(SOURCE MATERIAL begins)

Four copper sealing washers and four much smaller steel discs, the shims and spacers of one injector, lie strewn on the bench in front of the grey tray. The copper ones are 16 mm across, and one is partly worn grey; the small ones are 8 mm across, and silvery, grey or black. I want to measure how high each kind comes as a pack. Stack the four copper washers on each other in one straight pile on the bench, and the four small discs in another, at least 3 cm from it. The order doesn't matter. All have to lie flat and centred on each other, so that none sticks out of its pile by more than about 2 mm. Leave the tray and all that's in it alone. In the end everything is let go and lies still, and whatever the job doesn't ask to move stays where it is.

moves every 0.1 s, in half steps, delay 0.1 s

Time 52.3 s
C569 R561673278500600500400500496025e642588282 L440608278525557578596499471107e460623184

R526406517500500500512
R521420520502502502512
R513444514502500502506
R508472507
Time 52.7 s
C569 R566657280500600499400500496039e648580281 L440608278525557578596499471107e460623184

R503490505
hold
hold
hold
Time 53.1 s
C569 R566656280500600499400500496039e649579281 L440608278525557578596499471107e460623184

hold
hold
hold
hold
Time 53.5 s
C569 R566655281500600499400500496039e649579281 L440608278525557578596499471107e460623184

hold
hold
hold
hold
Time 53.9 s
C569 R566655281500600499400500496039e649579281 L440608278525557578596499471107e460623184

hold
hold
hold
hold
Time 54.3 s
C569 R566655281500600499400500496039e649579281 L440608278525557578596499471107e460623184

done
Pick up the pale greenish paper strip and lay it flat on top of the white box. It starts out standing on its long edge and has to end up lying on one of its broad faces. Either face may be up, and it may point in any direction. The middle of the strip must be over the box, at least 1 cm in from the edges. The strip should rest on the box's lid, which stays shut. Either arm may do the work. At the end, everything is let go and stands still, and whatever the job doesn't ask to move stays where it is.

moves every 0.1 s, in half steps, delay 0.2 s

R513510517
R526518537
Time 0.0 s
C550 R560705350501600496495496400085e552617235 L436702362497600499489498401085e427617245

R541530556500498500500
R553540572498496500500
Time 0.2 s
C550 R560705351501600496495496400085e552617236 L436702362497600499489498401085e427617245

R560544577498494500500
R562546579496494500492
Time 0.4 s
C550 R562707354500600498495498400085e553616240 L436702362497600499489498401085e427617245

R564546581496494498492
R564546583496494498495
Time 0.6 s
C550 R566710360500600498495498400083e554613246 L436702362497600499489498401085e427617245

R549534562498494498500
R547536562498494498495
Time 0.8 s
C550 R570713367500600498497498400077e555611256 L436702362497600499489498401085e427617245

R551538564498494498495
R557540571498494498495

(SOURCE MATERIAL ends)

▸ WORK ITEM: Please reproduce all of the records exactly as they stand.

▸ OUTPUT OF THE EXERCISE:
Four copper sealing washers and four much smaller steel discs, the shims and spacers of one injector, lie strewn on the bench in front of the grey tray. The copper ones are 16 mm across, and one is partly worn grey; the small ones are 8 mm across, and silvery, grey or black. I want to measure how high each kind comes as a pack. Stack the four copper washers on each other in one straight pile on the bench, and the four small discs in another, at least 3 cm from it. The order doesn't matter. All have to lie flat and centred on each other, so that none sticks out of its pile by more than about 2 mm. Leave the tray and all that's in it alone. In the end everything is let go and lies still, and whatever the job doesn't ask to move stays where it is.

moves every 0.1 s, in half steps, delay 0.1 s

Time 52.3 s
C569 R561673278500600500400500496025e642588282 L440608278525557578596499471107e460623184

R526406517500500500512
R521420520502502502512
R513444514502500502506
R508472507
Time 52.7 s
C569 R566657280500600499400500496039e648580281 L440608278525557578596499471107e460623184

R503490505
hold
hold
hold
Time 53.1 s
C569 R566656280500600499400500496039e649579281 L440608278525557578596499471107e460623184

hold
hold
hold
hold
Time 53.5 s
C569 R566655281500600499400500496039e649579281 L440608278525557578596499471107e460623184

hold
hold
hold
hold
Time 53.9 s
C569 R566655281500600499400500496039e649579281 L440608278525557578596499471107e460623184

hold
hold
hold
hold
Time 54.3 s
C569 R566655281500600499400500496039e649579281 L440608278525557578596499471107e460623184

done
Pick up the pale greenish paper strip and lay it flat on top of the white box. It starts out standing on its long edge and has to end up lying on one of its broad faces. Either face may be up, and it may point in any direction. The middle of the strip must be over the box, at least 1 cm in from the edges. The strip should rest on the box's lid, which stays shut. Either arm may do the work. At the end, everything is let go and stands still, and whatever the job doesn't ask to move stays where it is.

moves every 0.1 s, in half steps, delay 0.2 s

R513510517
R526518537
Time 0.0 s
C550 R560705350501600496495496400085e552617235 L436702362497600499489498401085e427617245

R541530556500498500500
R553540572498496500500
Time 0.2 s
C550 R560705351501600496495496400085e552617236 L436702362497600499489498401085e427617245

R560544577498494500500
R562546579496494500492
Time 0.4 s
C550 R562707354500600498495498400085e553616240 L436702362497600499489498401085e427617245

R564546581496494498492
R564546583496494498495
Time 0.6 s
C550 R566710360500600498495498400083e554613246 L436702362497600499489498401085e427617245

R549534562498494498500
R547536562498494498495
Time 0.8 s
C550 R570713367500600498497498400077e555611256 L436702362497600499489498401085e427617245

R551538564498494498495
R557540571498494498495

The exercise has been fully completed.